ÖVP: Hausdurchsuchung in Zentrale

Am 6. Oktober fanden Hausdurchsuchungen unter anderem im Bundeskanzleramt, in der ÖVP-Zentrale und im Finanzministerium statt. Kurz sträubte sich zunächst gegen einen Rücktritt.

Ein Misstrauensvotum der Grünen und der Opposition im Parlament bewog ihn nach wenigen Tagen zum Rückzug als Regierungschef. Er blieb ÖVP-Vorsitzender und wechselte als Fraktionschef ins Parlament.

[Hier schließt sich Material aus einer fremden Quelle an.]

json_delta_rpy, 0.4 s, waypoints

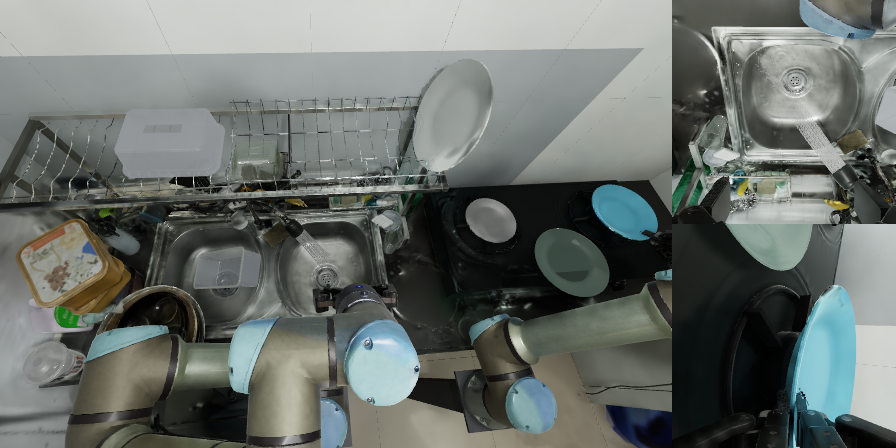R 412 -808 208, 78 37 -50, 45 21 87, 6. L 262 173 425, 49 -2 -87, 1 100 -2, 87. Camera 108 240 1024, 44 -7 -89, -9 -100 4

Kurz hatte zuvor eine steile Karriere hingelegt. Mit 27 wurde er Aussenminister, mit 31 Bundeskanzler. Seine erste Amtszeit als Regierungschef endete 2019, nachdem Korruptionsvorwürfe gegen die Koalitionspartner von der rechten FPÖ auftauchten. Im Zuge der Aufarbeitung des sogenannten Ibiza-Skandals untersuchten Ermittler auch Chats aus dem ÖVP-Umfeld, die Kurz schliesslich zu Fall brachten.